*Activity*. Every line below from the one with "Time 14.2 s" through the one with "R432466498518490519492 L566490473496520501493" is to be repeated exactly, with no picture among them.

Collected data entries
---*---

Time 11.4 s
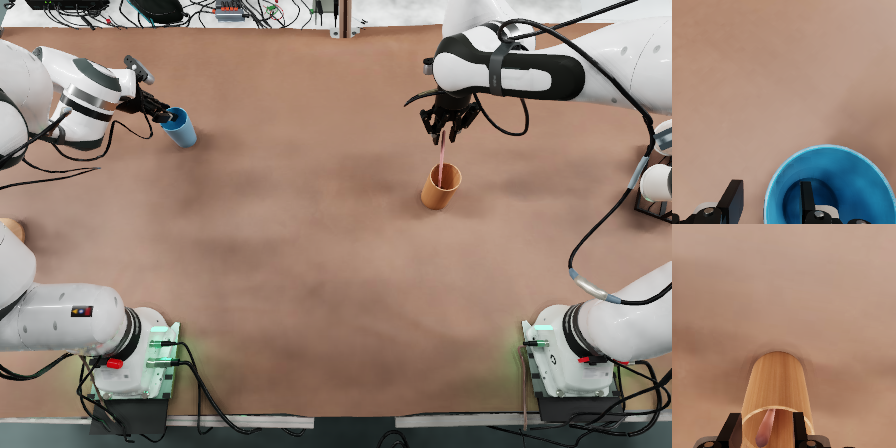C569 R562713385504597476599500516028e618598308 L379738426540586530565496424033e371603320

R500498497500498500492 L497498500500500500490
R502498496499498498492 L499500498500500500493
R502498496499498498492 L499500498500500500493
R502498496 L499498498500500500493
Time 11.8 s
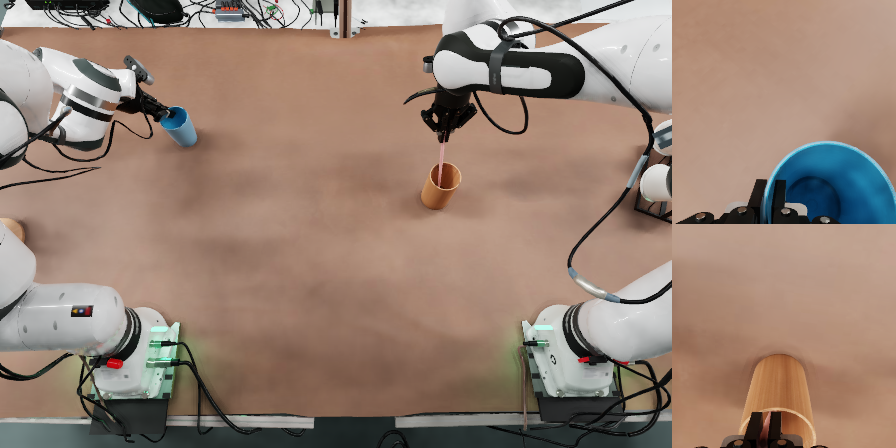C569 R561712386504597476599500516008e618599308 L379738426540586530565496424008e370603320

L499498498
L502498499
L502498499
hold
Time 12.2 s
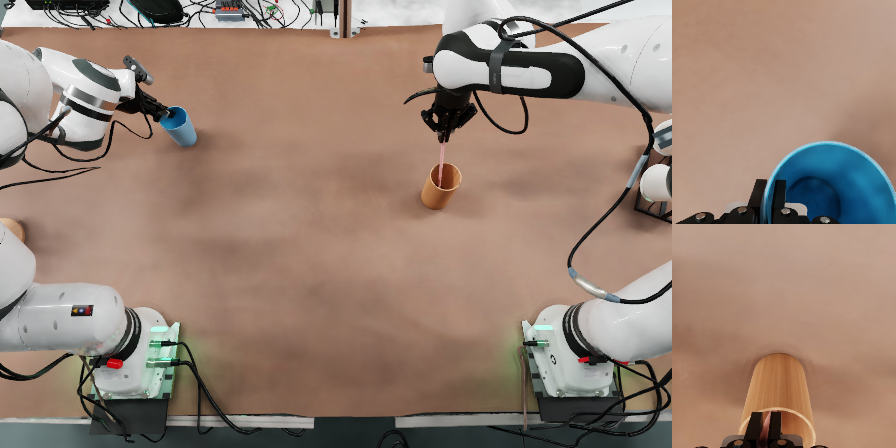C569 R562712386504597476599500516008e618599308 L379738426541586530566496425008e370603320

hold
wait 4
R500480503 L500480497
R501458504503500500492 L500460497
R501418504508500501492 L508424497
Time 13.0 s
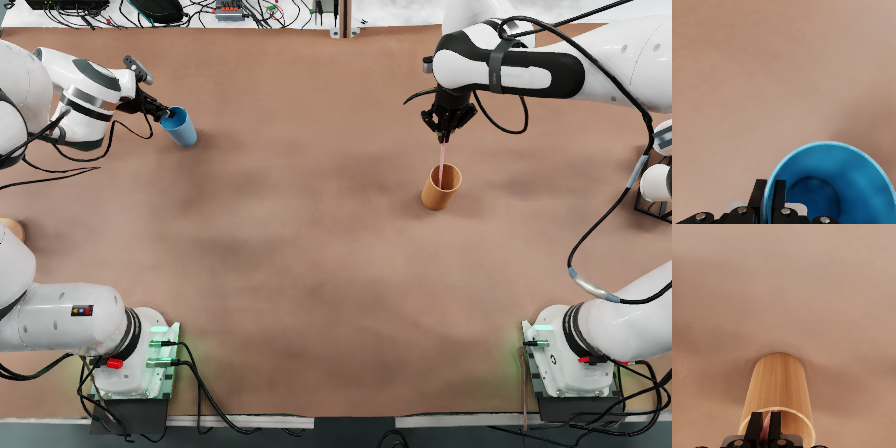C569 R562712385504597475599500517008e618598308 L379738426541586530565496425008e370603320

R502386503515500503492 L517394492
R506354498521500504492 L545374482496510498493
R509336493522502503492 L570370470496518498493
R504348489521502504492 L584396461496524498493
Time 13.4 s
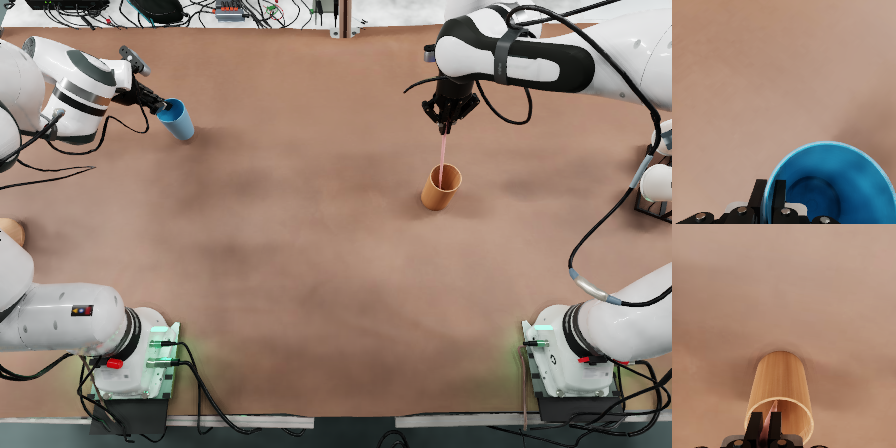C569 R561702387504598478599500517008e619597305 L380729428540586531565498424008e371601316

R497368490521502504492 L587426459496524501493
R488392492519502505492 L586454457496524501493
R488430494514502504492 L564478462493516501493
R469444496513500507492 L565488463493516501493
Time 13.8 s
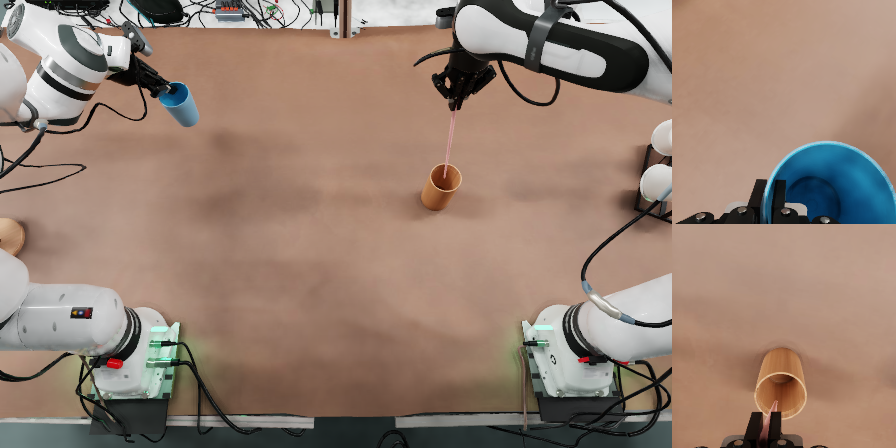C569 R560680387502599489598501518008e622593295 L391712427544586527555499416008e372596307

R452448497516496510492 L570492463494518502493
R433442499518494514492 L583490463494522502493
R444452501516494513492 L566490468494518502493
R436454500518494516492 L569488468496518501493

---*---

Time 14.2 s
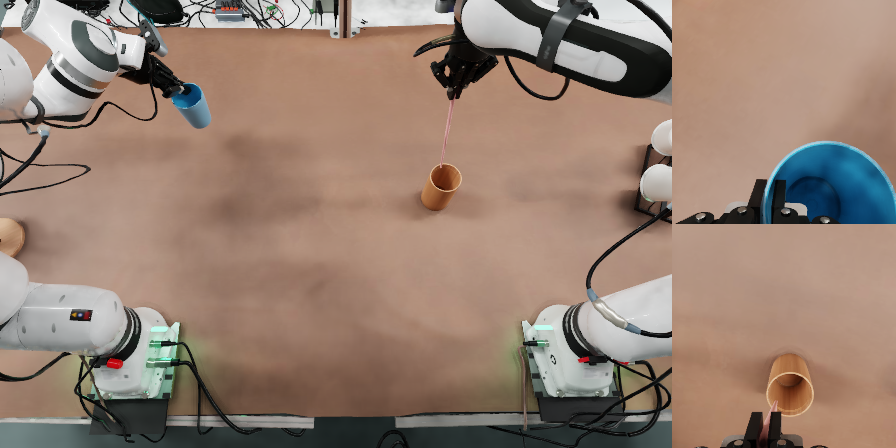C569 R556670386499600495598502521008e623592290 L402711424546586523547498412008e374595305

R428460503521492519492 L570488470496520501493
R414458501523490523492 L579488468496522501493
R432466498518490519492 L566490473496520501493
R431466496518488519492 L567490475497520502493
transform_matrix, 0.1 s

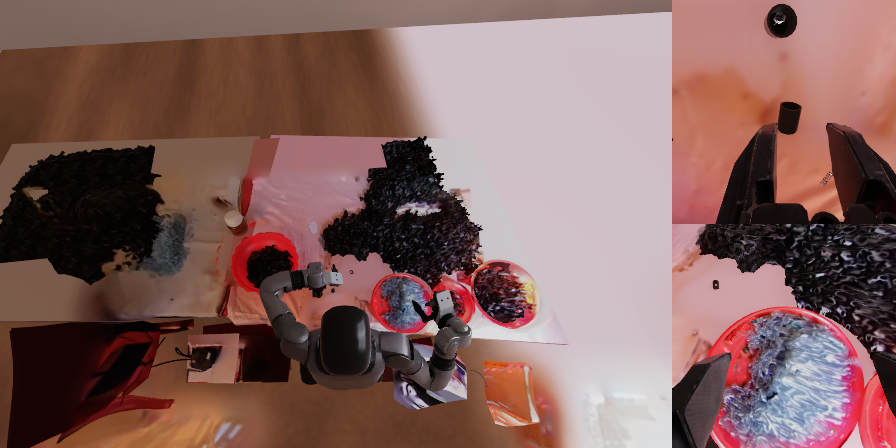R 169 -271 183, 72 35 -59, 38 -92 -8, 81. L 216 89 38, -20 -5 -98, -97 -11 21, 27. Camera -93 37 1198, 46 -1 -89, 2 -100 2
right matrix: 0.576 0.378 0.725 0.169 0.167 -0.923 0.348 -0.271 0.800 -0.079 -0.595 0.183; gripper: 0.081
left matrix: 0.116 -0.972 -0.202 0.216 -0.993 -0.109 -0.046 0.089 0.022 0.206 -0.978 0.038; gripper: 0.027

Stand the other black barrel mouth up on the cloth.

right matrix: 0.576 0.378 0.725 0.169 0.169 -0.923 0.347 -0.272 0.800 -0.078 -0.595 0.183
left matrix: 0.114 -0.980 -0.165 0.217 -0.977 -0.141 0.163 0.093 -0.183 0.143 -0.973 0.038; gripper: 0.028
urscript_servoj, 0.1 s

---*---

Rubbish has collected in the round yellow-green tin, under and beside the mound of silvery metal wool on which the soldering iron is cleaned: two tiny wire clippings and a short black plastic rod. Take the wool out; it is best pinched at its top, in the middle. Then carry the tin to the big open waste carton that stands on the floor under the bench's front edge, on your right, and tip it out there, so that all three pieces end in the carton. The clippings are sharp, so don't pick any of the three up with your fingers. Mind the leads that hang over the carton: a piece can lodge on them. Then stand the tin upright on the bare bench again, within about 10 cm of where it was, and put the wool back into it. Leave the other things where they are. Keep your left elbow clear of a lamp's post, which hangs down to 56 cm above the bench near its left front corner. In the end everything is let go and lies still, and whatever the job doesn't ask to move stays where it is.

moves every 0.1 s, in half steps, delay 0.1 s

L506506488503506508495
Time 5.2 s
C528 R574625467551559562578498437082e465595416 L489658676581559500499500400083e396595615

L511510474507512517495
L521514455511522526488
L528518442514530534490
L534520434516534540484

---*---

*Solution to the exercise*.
Time 14.2 s
C569 R556670386499600495598502521008e623592290 L402711424546586523547498412008e374595305

R428460503521492519492 L570488470496520501493
R414458501523490523492 L579488468496522501493
R432466498518490519492 L566490473496520501493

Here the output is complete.